Everard was picking up crumbs with the end of one finger and licking them first before he ate them. “Castles in the air are very comforting,” he said. “I shall build some more, if you will help by telling me that they are unreal. I rely on you for that, Alex. This crumb is a partridge. I shall have that when we are free. And this crumb is bigger. It is a boar’s head—no, a whole side of venison. We will have that too.”
Alex did not think E
verard was being wise. It seemed to him the way to drive oneself mad. He said so.

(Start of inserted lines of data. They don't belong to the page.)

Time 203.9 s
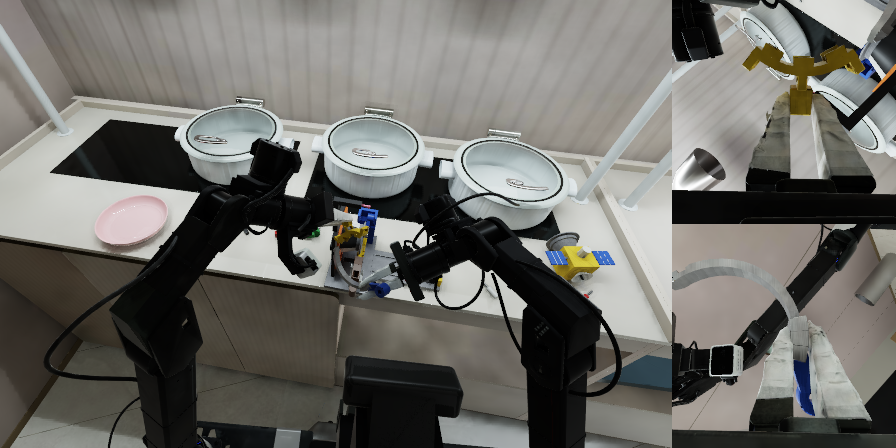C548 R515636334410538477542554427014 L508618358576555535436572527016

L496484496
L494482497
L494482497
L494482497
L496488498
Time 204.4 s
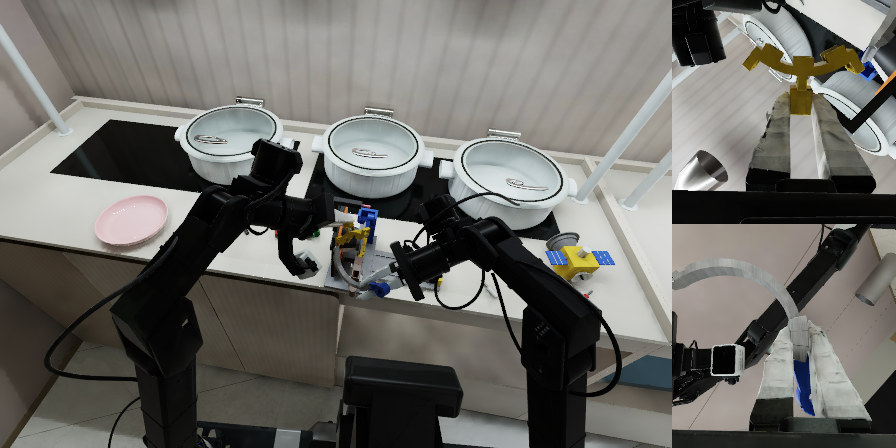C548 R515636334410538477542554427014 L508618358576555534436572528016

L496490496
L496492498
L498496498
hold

“Thank you,” said Everard. “Say that every five minutes. Oh, Alex, I thought last night I would be mad by the morning. Everything seemed a castle in the air. I was going to be a good Prince, as good as my father, if not better. I was going to be able to live on the island—we say here that it is the mark of a truly good Prince if he can be on the island and the Principality Over the Water is still safely at peace. Now see what I have come to, caught up in my own wise edicts, and all my dreams are down to taking Endwait from Towerwood again so that I can have this wretched dungeon filled in.”
Alex changed his mind about Everard’s castles in the air. Perhaps reality was worse. “Yes, by all means fill in this dungeon. But I hope you will do something more to Towerwood than take Endwait away from him. These crumbs have made me thirsty.” He got up and tried jumping for the icicles at the grating. It was no good. He was not tall enough to reach.

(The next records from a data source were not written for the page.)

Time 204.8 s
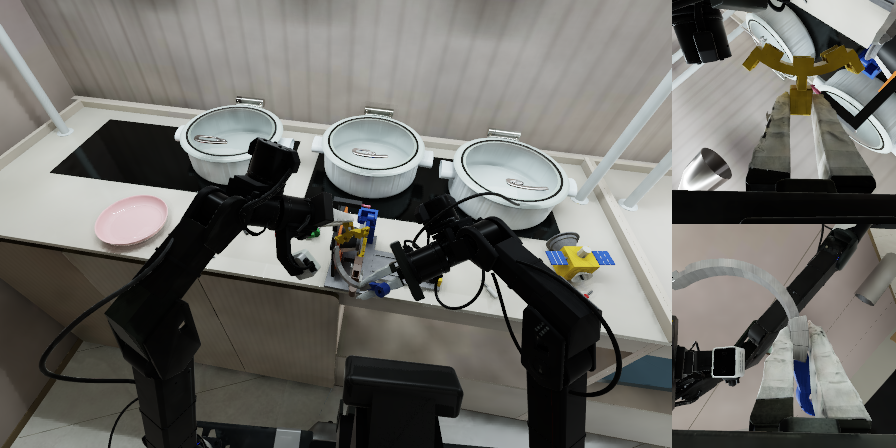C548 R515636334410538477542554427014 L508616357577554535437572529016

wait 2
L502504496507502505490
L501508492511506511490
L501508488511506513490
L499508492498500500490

Everard came and jumped for icicles too. He managed to break them off one each and they sucked them. They tasted vile, of dust and rust and pond-weed. Everard shuddered. “These will give us some disease, I imagine. Yes, I will do worse to Towerwood, never fear, but he must be properly arraigned for High Treason. It will not do to be spiteful. And yet, now I think about it, this is what everyone has said of Towerwood. ‘Let us not be spiteful.’ So we have been too fair and kind and he has thrived out of all proportion.”
“So you did know he was nasty?” Alex said. “I have been wondering why he came to be so powerful, when no one can look at him without thinking: Here is a brutal monster out for what he can make.”
“What could we do?” asked Everard. “He has never done wrong before, for all his faults.”
“Really? To look at him you would say he has done nothing else all his life. Surely, Everard, there must have been something. For instance, how did he come to be Count of Gairne? Did he have any claim to be that?”